CNBC entretient sa propre relation commerciale avec Kalshi et détient une participation minoritaire dans la société, comme indiqué dans un rapport de Prediction Markets du 14 avril, mais pas dans la transcription de l'interview de Buffett.

Adam Hoffer, directeur de la politique fiscale à la Tax Foundation, a déclaré à Front Office Sports qu'il comprenait la position de Buffett. « Les jeux de hasard sont généralement une activité perdante », a affirmé Hoffer. « Le casino gagne toujours. Taxer les jeux de hasard ne fait qu'aggraver la situation financière des joueurs. » Hoffer a ajouté que les Américains les plus aisés consacrent une part moins importante de leurs revenus aux jeux de hasard que les familles à faibles revenus et, selon lui, « les gouvernements sont conscients » de cette tendance.

Selon l'American Gaming Association, les recettes des paris sportifs aux États-Unis atteindront 16,96 milliards de dollars en 2025, soit une hausse de près de 23 % par rapport à l'année précédente. Les bookmakers agréés par les États ont généré 3,71 milliards de dollars de recettes fiscales, en progression de 32,4 % par rapport à 2024. Quarante États américains, ainsi que Washington D.C., proposent désormais des paris sportifs en ligne légaux.

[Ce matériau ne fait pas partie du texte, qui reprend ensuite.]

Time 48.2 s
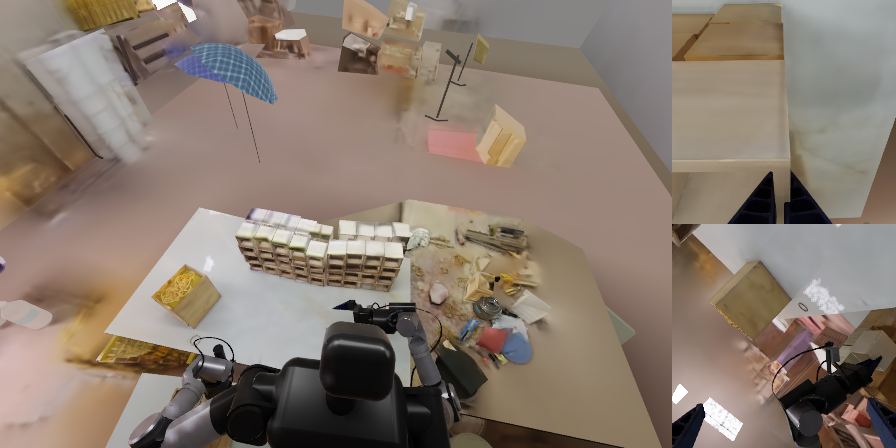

Les partisans des marchés de prédiction affirment que le cadre réglementaire régissant les contrats basés sur des événements est fondamentalement différent : il s’agit de produits dérivés réglementés au niveau fédéral, et non de jeux de hasard autorisés par les États. Buffett n’aborde pas cet argument dans l’interview. Il considère ces catégories comme des variantes d’un même mécanisme de base : des paris sanctionnés par l’État qui prélèvent de manière disproportionnée la richesse de ceux qui peuvent le moins se permettre de la perdre.

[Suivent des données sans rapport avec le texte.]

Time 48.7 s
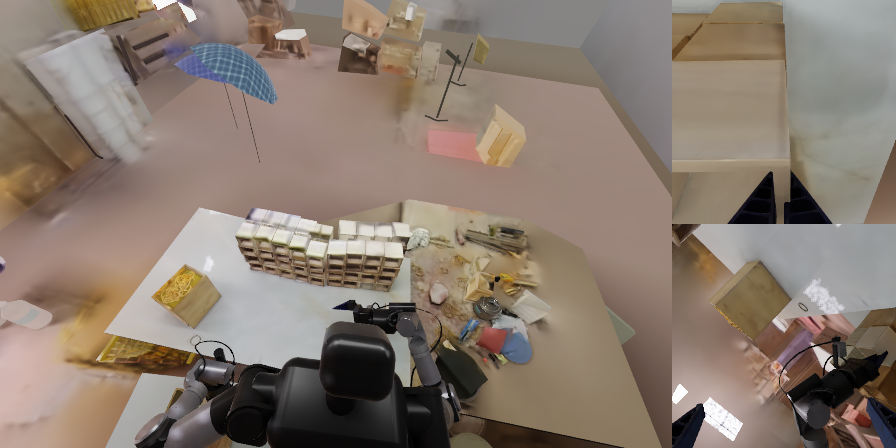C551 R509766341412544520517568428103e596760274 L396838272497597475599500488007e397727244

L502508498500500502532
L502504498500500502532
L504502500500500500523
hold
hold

La possibilité de surmonter cette interprétation négative dépendra en fin de compte des décisions que prendront les autorités de régulation et les tribunaux. De nouvelles demandes d'ETF, révélées par CNBC la semaine dernière, permettront aux investisseurs particuliers d'acheter des contrats sur des événements liés à leurs comptes de retraite, contribuant ainsi à l'intégration de ces produits dans le système financier traditionnel. Le conflit entre les États et la CFTC se poursuit. Quant à Warren Buffett, désormais retraité mais toujours l'investisseur américain vivant le plus cité, il considère sans hésiter les marchés de prédiction comme de la « mauvaise affaire », selon son critère de « dupes ».